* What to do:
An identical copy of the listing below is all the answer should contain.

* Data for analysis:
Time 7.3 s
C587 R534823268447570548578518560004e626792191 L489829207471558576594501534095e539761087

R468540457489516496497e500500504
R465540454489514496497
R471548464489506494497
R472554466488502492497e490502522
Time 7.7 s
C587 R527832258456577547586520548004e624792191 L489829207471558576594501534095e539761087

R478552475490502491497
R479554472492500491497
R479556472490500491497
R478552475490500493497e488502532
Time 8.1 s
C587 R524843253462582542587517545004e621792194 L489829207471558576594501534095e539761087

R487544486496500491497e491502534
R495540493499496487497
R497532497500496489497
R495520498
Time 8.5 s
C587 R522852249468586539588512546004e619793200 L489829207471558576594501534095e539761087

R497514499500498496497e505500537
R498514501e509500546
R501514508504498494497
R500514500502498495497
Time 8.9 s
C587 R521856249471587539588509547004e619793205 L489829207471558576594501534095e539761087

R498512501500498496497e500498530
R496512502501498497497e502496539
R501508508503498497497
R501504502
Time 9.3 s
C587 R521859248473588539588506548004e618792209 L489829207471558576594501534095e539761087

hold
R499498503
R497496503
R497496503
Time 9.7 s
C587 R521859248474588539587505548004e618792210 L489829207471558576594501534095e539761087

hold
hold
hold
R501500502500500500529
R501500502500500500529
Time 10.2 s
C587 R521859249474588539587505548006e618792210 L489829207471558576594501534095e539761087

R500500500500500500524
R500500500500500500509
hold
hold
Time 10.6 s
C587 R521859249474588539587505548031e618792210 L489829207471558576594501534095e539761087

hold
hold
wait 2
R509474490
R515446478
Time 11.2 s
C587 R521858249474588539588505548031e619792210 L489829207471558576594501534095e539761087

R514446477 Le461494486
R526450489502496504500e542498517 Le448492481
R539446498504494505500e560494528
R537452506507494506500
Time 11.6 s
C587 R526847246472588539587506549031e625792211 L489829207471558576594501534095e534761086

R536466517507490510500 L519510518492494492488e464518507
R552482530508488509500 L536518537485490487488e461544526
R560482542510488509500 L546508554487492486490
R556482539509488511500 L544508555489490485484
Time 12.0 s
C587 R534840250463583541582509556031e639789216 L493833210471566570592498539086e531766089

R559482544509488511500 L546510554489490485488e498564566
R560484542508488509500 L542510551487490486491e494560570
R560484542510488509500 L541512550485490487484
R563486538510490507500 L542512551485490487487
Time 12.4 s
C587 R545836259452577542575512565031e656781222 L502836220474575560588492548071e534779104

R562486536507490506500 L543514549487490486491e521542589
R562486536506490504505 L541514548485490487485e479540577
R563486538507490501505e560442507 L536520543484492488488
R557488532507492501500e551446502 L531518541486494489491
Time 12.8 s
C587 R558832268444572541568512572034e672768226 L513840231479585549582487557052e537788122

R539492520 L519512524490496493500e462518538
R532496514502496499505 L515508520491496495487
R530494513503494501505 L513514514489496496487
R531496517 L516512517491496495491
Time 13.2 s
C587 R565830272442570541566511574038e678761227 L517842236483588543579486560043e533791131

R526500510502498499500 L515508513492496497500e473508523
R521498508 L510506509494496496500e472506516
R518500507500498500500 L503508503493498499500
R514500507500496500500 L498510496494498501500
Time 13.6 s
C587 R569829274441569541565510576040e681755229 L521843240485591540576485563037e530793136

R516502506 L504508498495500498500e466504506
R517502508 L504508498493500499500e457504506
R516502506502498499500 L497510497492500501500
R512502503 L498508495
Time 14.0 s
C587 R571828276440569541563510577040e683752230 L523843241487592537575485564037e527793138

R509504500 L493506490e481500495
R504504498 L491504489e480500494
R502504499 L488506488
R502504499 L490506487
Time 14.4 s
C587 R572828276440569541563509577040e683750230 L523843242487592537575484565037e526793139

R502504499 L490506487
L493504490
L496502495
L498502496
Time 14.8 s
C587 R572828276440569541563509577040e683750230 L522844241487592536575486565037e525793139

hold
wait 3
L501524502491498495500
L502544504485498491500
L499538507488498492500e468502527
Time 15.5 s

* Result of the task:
Time 7.3 s
C587 R534823268447570548578518560004e626792191 L489829207471558576594501534095e539761087

R468540457489516496497e500500504
R465540454489514496497
R471548464489506494497
R472554466488502492497e490502522
Time 7.7 s
C587 R527832258456577547586520548004e624792191 L489829207471558576594501534095e539761087

R478552475490502491497
R479554472492500491497
R479556472490500491497
R478552475490500493497e488502532
Time 8.1 s
C587 R524843253462582542587517545004e621792194 L489829207471558576594501534095e539761087

R487544486496500491497e491502534
R495540493499496487497
R497532497500496489497
R495520498
Time 8.5 s
C587 R522852249468586539588512546004e619793200 L489829207471558576594501534095e539761087

R497514499500498496497e505500537
R498514501e509500546
R501514508504498494497
R500514500502498495497
Time 8.9 s
C587 R521856249471587539588509547004e619793205 L489829207471558576594501534095e539761087

R498512501500498496497e500498530
R496512502501498497497e502496539
R501508508503498497497
R501504502
Time 9.3 s
C587 R521859248473588539588506548004e618792209 L489829207471558576594501534095e539761087

hold
R499498503
R497496503
R497496503
Time 9.7 s
C587 R521859248474588539587505548004e618792210 L489829207471558576594501534095e539761087

hold
hold
hold
R501500502500500500529
R501500502500500500529
Time 10.2 s
C587 R521859249474588539587505548006e618792210 L489829207471558576594501534095e539761087

R500500500500500500524
R500500500500500500509
hold
hold
Time 10.6 s
C587 R521859249474588539587505548031e618792210 L489829207471558576594501534095e539761087

hold
hold
wait 2
R509474490
R515446478
Time 11.2 s
C587 R521858249474588539588505548031e619792210 L489829207471558576594501534095e539761087

R514446477 Le461494486
R526450489502496504500e542498517 Le448492481
R539446498504494505500e560494528
R537452506507494506500
Time 11.6 s
C587 R526847246472588539587506549031e625792211 L489829207471558576594501534095e534761086

R536466517507490510500 L519510518492494492488e464518507
R552482530508488509500 L536518537485490487488e461544526
R560482542510488509500 L546508554487492486490
R556482539509488511500 L544508555489490485484
Time 12.0 s
C587 R534840250463583541582509556031e639789216 L493833210471566570592498539086e531766089

R559482544509488511500 L546510554489490485488e498564566
R560484542508488509500 L542510551487490486491e494560570
R560484542510488509500 L541512550485490487484
R563486538510490507500 L542512551485490487487
Time 12.4 s
C587 R545836259452577542575512565031e656781222 L502836220474575560588492548071e534779104

R562486536507490506500 L543514549487490486491e521542589
R562486536506490504505 L541514548485490487485e479540577
R563486538507490501505e560442507 L536520543484492488488
R557488532507492501500e551446502 L531518541486494489491
Time 12.8 s
C587 R558832268444572541568512572034e672768226 L513840231479585549582487557052e537788122

R539492520 L519512524490496493500e462518538
R532496514502496499505 L515508520491496495487
R530494513503494501505 L513514514489496496487
R531496517 L516512517491496495491
Time 13.2 s
C587 R565830272442570541566511574038e678761227 L517842236483588543579486560043e533791131

R526500510502498499500 L515508513492496497500e473508523
R521498508 L510506509494496496500e472506516
R518500507500498500500 L503508503493498499500
R514500507500496500500 L498510496494498501500
Time 13.6 s
C587 R569829274441569541565510576040e681755229 L521843240485591540576485563037e530793136

R516502506 L504508498495500498500e466504506
R517502508 L504508498493500499500e457504506
R516502506502498499500 L497510497492500501500
R512502503 L498508495
Time 14.0 s
C587 R571828276440569541563510577040e683752230 L523843241487592537575485564037e527793138

R509504500 L493506490e481500495
R504504498 L491504489e480500494
R502504499 L488506488
R502504499 L490506487
Time 14.4 s
C587 R572828276440569541563509577040e683750230 L523843242487592537575484565037e526793139

R502504499 L490506487
L493504490
L496502495
L498502496
Time 14.8 s
C587 R572828276440569541563509577040e683750230 L522844241487592536575486565037e525793139

hold
wait 3
L501524502491498495500
L502544504485498491500
L499538507488498492500e468502527
Time 15.5 s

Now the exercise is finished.